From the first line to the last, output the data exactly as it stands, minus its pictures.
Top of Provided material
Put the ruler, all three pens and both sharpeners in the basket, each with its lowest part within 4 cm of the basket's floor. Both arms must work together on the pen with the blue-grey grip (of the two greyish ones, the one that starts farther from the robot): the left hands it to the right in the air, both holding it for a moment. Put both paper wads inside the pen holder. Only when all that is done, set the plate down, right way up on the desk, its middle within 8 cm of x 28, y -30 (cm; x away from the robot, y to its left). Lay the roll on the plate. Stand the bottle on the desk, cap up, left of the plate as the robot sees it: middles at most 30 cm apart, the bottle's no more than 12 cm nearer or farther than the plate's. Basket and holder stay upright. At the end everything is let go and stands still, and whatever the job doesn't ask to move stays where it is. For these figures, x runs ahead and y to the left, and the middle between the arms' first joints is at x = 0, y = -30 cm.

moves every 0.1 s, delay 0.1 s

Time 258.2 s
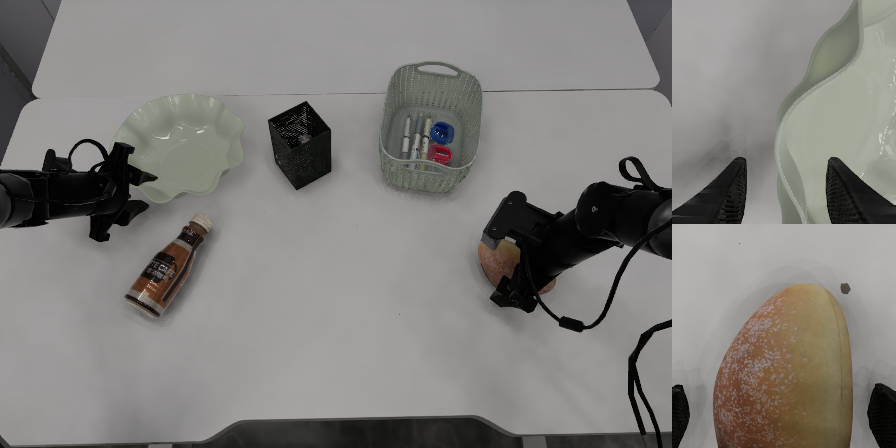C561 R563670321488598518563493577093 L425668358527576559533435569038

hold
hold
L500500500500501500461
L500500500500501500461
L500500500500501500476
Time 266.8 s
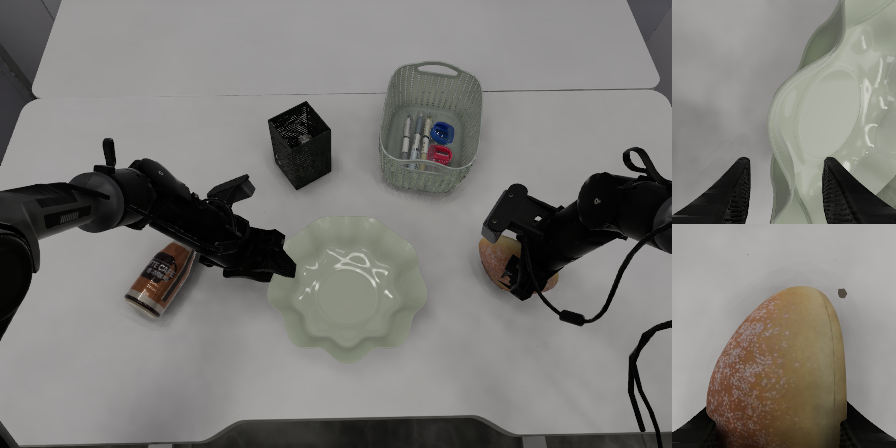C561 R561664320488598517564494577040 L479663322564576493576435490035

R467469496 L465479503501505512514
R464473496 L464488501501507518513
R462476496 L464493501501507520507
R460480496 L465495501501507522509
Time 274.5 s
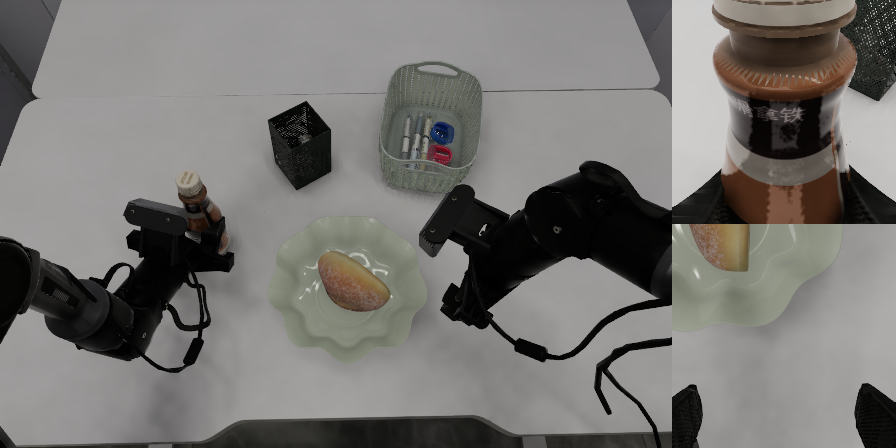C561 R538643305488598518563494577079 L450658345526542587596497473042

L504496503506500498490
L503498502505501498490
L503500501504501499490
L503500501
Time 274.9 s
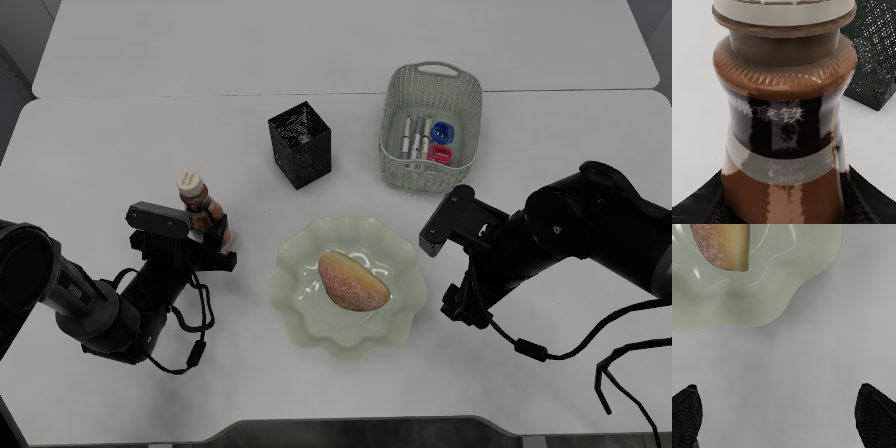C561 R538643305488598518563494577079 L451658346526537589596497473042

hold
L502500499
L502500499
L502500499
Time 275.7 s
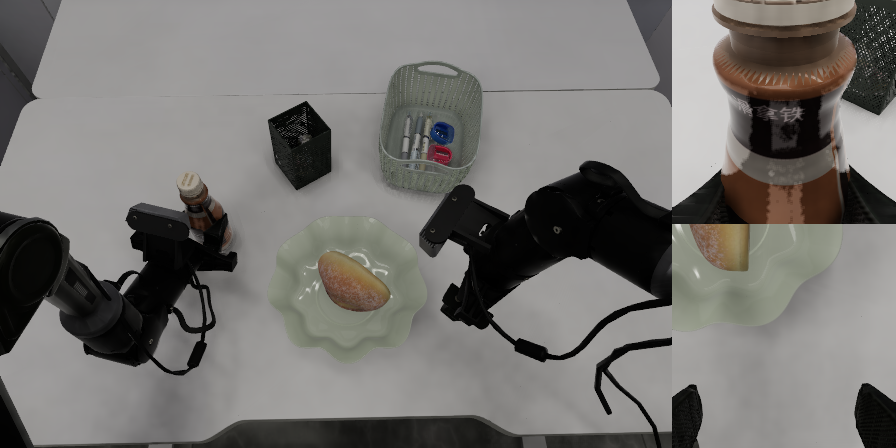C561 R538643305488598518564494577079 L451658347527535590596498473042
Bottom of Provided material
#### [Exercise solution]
Put the ruler, all three pens and both sharpeners in the basket, each with its lowest part within 4 cm of the basket's floor. Both arms must work together on the pen with the blue-grey grip (of the two greyish ones, the one that starts farther from the robot): the left hands it to the right in the air, both holding it for a moment. Put both paper wads inside the pen holder. Only when all that is done, set the plate down, right way up on the desk, its middle within 8 cm of x 28, y -30 (cm; x away from the robot, y to its left). Lay the roll on the plate. Stand the bottle on the desk, cap up, left of the plate as the robot sees it: middles at most 30 cm apart, the bottle's no more than 12 cm nearer or farther than the plate's. Basket and holder stay upright. At the end everything is let go and stands still, and whatever the job doesn't ask to move stays where it is. For these figures, x runs ahead and y to the left, and the middle between the arms' first joints is at x = 0, y = -30 cm.

moves every 0.1 s, delay 0.1 s

Time 258.2 s
C561 R563670321488598518563493577093 L425668358527576559533435569038

hold
hold
L500500500500501500461
L500500500500501500461
L500500500500501500476
Time 266.8 s
C561 R561664320488598517564494577040 L479663322564576493576435490035

R467469496 L465479503501505512514
R464473496 L464488501501507518513
R462476496 L464493501501507520507
R460480496 L465495501501507522509
Time 274.5 s
C561 R538643305488598518563494577079 L450658345526542587596497473042

L504496503506500498490
L503498502505501498490
L503500501504501499490
L503500501
Time 274.9 s
C561 R538643305488598518563494577079 L451658346526537589596497473042

hold
L502500499
L502500499
L502500499
Time 275.7 s
C561 R538643305488598518564494577079 L451658347527535590596498473042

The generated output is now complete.